Writing custom steps#

The Graph executes built-in task classes, or task classes and functions that you implement. The task parameters include the following:

  • class_name (str): the relative or absolute class name.

  • handler (str): the function handler (if class_name is not specified it is the function handler).

  • **class_args: a set of class __init__ arguments.

For example, see the following simple echo class:

import mlrun
# mlrun: start
# echo class, custom class example
class Echo:
    def __init__(self, context, name=None, **kw):
        self.context = context
        self.name = name
        self.kw = kw
        
    def do(self, x):
        print("Echo:", self.name, x)
        return x
# mlrun: end

Test the graph: first convert the code to function, and then add the step to the graph:

fn_echo = mlrun.code_to_function("echo_function", kind="serving", image="mlrun/mlrun")

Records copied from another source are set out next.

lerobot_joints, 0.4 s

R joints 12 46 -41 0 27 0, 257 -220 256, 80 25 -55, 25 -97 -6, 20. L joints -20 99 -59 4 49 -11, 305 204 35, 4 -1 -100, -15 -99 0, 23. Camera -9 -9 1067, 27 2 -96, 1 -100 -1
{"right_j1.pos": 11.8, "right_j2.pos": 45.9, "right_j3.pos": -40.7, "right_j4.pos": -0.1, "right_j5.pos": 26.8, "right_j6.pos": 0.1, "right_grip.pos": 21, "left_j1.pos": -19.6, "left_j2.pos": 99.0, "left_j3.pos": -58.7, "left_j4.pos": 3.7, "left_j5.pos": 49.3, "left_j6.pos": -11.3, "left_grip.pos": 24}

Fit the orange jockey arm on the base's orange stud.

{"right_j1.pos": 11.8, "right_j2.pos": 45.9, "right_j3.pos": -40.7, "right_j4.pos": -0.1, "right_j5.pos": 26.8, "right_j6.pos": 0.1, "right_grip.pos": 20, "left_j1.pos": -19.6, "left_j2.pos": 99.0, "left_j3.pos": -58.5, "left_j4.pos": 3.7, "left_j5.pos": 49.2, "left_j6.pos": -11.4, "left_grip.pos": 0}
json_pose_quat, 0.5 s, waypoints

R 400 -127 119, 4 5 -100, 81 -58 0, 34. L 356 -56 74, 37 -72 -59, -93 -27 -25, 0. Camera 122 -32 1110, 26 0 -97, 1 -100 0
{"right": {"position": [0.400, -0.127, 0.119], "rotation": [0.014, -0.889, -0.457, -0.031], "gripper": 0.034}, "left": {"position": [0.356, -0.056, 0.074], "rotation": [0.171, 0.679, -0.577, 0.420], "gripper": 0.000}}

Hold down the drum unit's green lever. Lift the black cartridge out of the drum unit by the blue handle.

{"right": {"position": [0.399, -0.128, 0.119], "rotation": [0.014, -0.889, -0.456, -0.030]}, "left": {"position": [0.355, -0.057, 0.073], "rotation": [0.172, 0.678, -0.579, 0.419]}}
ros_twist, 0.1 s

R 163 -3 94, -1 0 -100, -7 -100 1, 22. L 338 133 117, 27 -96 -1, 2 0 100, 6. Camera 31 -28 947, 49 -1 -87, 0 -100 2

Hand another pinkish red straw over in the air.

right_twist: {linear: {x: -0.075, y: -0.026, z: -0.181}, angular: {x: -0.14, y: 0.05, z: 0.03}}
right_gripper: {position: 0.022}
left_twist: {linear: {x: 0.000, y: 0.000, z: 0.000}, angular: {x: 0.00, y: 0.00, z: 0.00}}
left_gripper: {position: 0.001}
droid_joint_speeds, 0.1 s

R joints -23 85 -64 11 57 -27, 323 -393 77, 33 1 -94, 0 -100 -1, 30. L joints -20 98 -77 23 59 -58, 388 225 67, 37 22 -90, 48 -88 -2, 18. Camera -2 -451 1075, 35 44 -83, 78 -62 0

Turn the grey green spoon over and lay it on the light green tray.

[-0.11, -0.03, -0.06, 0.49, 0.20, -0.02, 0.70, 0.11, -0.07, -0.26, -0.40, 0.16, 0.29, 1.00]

graph_echo = fn_echo.set_topology("flow")

graph_echo.to(class_name="Echo", name="pre-process", some_arg='abc')

graph_echo.plot(rankdir='LR')
../_images/8d7ba409f9714cb8b605852a1a22b379a91d17c4ae317179702e9fbd53bdea1e.svg

Create a mock server to test this locally:

echo_server = fn_echo.to_mock_server(current_function="*")

result = echo_server.test("", {"inputs": 123})

print(result)
{'id': '97397ea412334afdb5e4cb7d7c2e6dd3'}
Echo: pre-process {'inputs': 123}

For more information, see the Advanced Graph Notebook Example

You can use any Python function by specifying the handler name (e.g. handler=json.dumps). The function is triggered with the event.body as the first argument, and its result is passed to the next step.

Alternatively, you can use classes that can also store some step/configuration and separate the one time init logic from the per event logic. The classes are initialized with the class_args. If the class init args contain context or name, they are initialized with the graph context and the step name.

By default, the class_name and handler specify a class/function name in the globals() (i.e. this module). Alternatively, those can be full paths to the class (module.submodule.class), e.g. storey.WriteToParquet. You can also pass the module as an argument to functions such as function.to_mock_server(namespace=module). In this case the class or handler names are also searched in the provided module.

When using classes the class event handler is invoked on every event with the event.body. If the Task step full_event parameter is set to True the handler is invoked and returns the full event object. If the class event handler is not specified, it invokes the class do() method.

If you need to implement async behavior, then subclass storey.MapClass.